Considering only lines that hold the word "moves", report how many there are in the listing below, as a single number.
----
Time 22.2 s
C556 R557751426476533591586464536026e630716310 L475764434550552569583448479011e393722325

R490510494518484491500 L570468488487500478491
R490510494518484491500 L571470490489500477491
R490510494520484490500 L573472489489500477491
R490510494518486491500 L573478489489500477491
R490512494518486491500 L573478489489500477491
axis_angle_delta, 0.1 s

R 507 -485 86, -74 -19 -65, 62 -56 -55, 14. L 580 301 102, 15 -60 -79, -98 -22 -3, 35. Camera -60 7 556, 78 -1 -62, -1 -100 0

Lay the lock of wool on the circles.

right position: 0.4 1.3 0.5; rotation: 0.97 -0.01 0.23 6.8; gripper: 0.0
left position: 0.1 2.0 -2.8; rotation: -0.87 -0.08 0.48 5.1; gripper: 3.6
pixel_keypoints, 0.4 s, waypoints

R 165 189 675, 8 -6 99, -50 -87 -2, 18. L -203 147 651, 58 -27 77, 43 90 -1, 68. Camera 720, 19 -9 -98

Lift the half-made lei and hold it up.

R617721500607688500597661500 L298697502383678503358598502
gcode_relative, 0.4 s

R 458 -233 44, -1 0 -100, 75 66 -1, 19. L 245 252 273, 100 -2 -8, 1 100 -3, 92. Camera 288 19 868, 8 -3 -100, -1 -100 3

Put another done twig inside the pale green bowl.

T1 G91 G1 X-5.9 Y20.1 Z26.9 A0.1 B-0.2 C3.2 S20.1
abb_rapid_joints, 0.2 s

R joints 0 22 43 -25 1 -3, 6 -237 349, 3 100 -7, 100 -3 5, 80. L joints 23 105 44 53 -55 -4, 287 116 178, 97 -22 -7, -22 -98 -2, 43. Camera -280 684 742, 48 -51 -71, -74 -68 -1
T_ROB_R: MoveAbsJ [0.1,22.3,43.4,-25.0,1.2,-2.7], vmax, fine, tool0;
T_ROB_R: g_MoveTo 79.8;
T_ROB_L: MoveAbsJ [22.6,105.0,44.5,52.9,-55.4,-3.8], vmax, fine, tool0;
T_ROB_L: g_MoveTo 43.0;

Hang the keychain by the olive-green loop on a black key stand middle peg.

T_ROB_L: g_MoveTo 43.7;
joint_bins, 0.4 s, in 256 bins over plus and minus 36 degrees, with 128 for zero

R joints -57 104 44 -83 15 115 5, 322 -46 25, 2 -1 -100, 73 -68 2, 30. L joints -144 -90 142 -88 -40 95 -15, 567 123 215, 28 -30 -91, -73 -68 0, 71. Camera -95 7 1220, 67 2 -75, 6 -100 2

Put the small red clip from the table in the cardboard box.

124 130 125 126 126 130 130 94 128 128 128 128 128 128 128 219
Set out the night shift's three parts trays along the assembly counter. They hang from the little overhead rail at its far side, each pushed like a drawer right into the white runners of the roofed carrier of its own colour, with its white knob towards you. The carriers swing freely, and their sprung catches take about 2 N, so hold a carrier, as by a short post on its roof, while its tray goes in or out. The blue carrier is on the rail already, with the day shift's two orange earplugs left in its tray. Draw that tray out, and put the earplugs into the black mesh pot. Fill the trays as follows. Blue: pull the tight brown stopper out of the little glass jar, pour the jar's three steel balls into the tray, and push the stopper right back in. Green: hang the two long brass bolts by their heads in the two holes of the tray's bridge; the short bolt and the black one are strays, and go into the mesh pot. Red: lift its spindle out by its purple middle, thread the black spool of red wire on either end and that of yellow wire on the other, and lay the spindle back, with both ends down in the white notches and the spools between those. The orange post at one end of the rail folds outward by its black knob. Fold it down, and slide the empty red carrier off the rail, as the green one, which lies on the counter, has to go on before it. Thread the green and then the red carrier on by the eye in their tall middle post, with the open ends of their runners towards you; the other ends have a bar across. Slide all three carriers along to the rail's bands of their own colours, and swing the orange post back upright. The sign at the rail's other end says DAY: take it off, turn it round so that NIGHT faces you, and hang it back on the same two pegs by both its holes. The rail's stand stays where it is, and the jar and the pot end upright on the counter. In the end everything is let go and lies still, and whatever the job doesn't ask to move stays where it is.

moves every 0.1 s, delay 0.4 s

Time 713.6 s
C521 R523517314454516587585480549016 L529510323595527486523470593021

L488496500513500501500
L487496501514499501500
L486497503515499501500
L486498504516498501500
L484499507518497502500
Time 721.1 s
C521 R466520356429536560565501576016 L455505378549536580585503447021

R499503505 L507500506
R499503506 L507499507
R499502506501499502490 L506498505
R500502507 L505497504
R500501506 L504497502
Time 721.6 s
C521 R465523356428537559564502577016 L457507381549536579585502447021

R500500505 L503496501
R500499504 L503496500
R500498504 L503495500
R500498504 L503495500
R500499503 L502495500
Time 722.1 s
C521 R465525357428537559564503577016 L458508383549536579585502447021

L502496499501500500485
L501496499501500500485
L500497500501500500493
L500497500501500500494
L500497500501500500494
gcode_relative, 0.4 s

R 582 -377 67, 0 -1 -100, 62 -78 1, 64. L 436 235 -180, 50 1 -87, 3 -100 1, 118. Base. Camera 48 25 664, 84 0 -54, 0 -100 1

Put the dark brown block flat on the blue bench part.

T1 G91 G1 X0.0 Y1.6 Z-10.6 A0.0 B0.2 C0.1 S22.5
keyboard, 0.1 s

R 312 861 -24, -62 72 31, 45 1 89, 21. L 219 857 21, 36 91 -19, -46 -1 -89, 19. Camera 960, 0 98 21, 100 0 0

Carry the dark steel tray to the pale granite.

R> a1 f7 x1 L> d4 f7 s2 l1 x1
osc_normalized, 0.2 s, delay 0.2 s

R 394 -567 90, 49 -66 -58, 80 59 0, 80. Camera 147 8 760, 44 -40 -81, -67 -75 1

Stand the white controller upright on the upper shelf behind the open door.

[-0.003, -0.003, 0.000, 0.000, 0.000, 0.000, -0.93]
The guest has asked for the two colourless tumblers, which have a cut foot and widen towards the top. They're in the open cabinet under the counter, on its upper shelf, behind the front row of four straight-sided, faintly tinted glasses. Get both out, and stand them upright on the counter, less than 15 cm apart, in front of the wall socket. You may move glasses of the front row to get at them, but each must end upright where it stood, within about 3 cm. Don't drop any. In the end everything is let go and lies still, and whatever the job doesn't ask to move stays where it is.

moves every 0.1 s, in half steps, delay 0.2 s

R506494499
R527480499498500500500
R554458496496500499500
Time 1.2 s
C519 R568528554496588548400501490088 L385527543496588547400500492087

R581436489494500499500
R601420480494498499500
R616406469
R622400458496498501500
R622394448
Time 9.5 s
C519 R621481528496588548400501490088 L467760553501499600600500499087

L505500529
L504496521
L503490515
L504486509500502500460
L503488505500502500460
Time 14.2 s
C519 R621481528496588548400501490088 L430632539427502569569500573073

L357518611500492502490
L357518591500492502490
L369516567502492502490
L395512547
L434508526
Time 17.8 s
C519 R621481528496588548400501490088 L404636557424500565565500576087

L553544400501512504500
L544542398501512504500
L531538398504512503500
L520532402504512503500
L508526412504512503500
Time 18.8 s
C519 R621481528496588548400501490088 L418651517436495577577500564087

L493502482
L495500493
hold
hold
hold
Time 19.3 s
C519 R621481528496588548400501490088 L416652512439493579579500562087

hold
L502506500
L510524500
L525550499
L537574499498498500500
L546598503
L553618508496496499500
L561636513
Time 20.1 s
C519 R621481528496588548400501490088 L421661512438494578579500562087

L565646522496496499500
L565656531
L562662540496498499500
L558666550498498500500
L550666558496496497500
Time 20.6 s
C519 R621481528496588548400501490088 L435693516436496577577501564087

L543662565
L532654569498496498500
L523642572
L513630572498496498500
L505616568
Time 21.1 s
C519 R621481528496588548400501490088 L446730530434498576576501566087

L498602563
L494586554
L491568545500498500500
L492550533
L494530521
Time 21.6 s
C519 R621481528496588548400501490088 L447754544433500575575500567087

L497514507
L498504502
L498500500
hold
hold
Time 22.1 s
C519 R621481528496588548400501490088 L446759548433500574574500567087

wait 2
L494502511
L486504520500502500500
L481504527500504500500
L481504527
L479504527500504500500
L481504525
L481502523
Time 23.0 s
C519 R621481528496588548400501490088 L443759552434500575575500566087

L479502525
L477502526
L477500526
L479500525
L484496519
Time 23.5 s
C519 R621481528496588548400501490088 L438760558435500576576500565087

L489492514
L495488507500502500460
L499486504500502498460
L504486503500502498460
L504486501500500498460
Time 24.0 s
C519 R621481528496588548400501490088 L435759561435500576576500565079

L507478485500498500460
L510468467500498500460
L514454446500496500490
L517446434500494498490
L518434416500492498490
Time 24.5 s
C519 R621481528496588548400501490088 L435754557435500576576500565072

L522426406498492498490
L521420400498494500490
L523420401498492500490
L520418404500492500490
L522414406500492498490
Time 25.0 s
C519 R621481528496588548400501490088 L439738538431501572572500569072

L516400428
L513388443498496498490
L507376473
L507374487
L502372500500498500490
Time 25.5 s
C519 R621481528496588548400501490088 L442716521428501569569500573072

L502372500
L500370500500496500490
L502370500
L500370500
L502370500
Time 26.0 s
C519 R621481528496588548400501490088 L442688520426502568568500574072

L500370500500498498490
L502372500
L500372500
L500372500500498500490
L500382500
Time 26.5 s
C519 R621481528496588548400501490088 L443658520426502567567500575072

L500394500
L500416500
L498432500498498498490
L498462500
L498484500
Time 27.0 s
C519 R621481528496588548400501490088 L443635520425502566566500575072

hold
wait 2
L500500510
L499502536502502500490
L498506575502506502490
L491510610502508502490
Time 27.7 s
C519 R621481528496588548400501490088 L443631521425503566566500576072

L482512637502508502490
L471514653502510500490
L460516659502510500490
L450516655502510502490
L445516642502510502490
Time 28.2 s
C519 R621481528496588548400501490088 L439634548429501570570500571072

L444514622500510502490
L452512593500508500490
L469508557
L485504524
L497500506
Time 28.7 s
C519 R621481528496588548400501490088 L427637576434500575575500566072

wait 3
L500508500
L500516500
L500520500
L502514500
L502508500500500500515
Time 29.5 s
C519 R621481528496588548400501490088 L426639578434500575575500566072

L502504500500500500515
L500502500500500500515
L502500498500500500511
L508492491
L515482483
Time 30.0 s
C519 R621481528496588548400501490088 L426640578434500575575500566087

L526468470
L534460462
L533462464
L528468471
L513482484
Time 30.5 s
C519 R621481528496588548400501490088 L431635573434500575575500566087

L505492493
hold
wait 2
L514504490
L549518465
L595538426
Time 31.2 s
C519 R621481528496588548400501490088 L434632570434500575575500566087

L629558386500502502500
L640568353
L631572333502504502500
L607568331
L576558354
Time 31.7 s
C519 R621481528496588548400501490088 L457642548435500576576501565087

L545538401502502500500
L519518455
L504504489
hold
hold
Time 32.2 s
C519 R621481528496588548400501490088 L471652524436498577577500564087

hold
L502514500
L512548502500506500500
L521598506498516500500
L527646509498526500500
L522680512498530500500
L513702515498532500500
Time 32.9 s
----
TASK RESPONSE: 2